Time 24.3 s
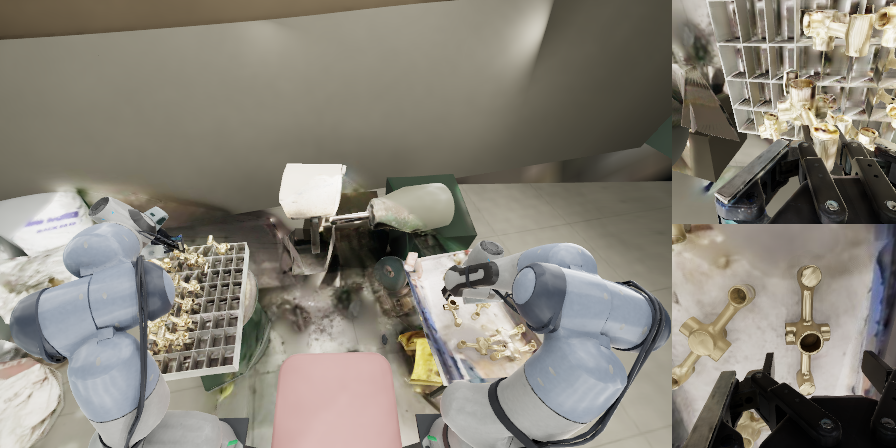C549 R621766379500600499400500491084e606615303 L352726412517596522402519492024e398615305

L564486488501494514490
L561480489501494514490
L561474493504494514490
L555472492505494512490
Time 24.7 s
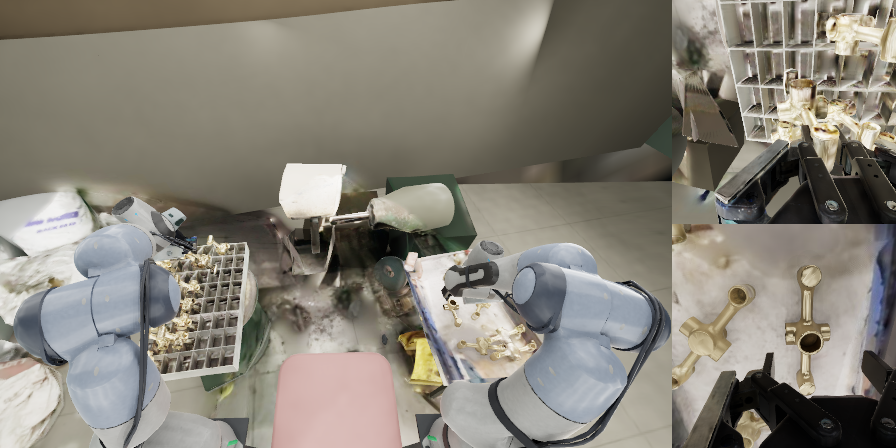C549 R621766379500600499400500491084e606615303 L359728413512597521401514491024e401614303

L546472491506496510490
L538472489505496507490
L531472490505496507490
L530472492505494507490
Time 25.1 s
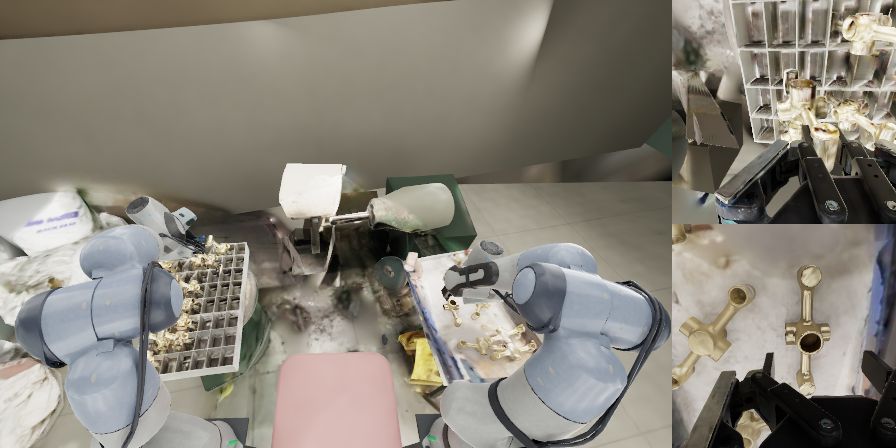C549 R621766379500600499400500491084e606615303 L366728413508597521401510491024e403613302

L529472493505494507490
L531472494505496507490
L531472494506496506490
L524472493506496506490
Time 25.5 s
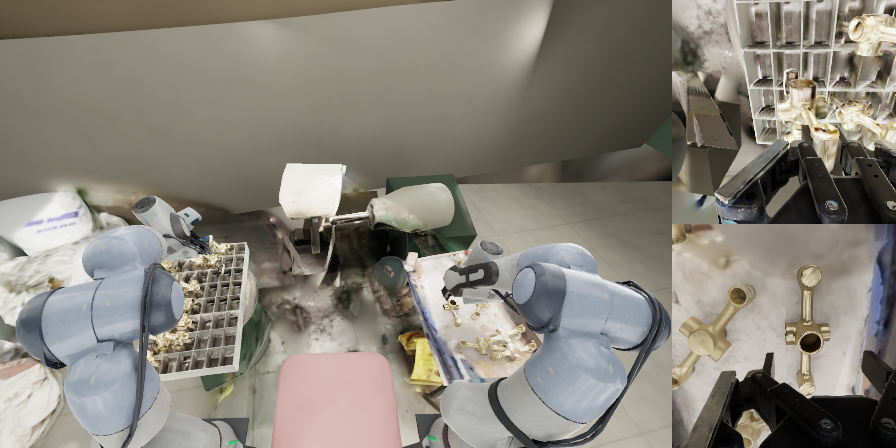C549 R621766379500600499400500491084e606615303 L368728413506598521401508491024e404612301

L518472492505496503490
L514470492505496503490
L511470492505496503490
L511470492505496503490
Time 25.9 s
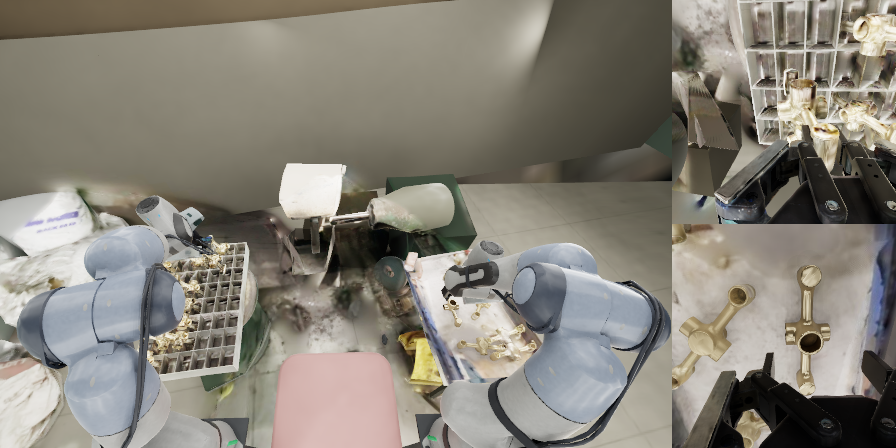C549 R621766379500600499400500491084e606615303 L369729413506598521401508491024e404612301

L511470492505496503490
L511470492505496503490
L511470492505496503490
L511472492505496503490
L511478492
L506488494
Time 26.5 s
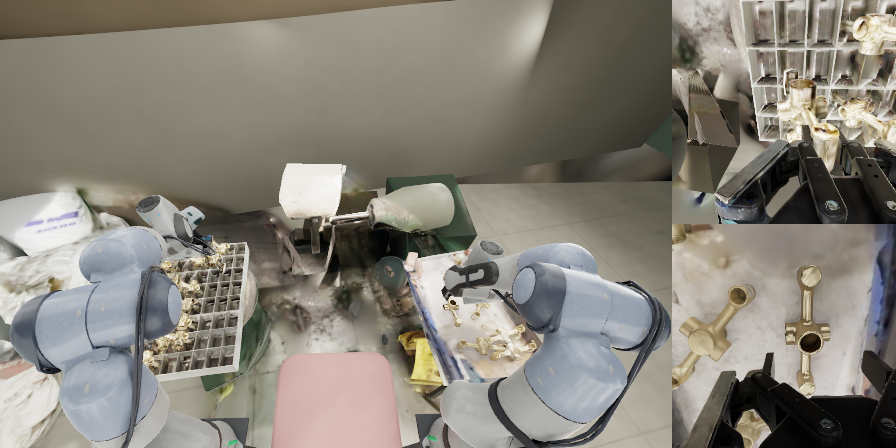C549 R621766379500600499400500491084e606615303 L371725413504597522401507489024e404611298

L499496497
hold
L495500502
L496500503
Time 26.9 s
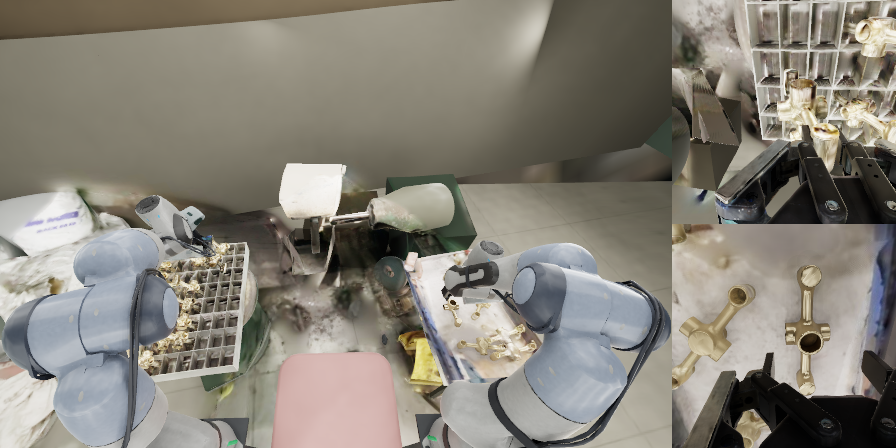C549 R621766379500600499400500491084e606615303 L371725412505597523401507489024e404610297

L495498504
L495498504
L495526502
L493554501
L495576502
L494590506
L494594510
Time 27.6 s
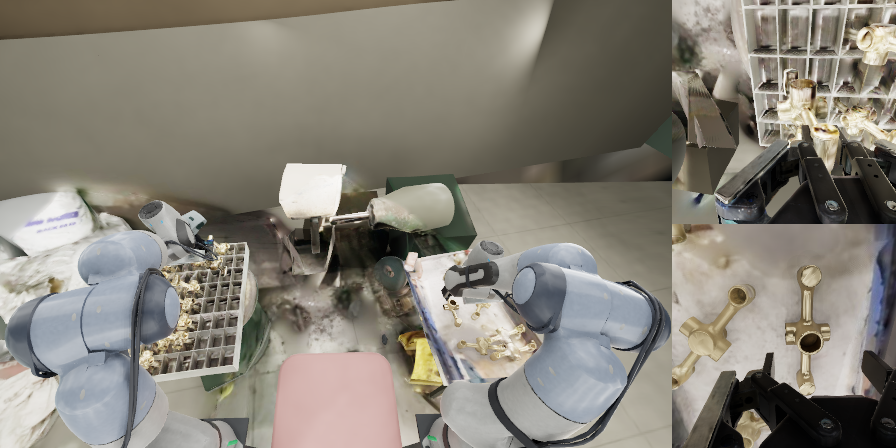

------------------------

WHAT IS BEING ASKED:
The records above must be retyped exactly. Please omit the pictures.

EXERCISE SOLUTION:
Time 24.3 s
C549 R621766379500600499400500491084e606615303 L352726412517596522402519492024e398615305

L564486488501494514490
L561480489501494514490
L561474493504494514490
L555472492505494512490
Time 24.7 s
C549 R621766379500600499400500491084e606615303 L359728413512597521401514491024e401614303

L546472491506496510490
L538472489505496507490
L531472490505496507490
L530472492505494507490
Time 25.1 s
C549 R621766379500600499400500491084e606615303 L366728413508597521401510491024e403613302

L529472493505494507490
L531472494505496507490
L531472494506496506490
L524472493506496506490
Time 25.5 s
C549 R621766379500600499400500491084e606615303 L368728413506598521401508491024e404612301

L518472492505496503490
L514470492505496503490
L511470492505496503490
L511470492505496503490
Time 25.9 s
C549 R621766379500600499400500491084e606615303 L369729413506598521401508491024e404612301

L511470492505496503490
L511470492505496503490
L511470492505496503490
L511472492505496503490
L511478492
L506488494
Time 26.5 s
C549 R621766379500600499400500491084e606615303 L371725413504597522401507489024e404611298

L499496497
hold
L495500502
L496500503
Time 26.9 s
C549 R621766379500600499400500491084e606615303 L371725412505597523401507489024e404610297

L495498504
L495498504
L495526502
L493554501
L495576502
L494590506
L494594510
Time 27.6 s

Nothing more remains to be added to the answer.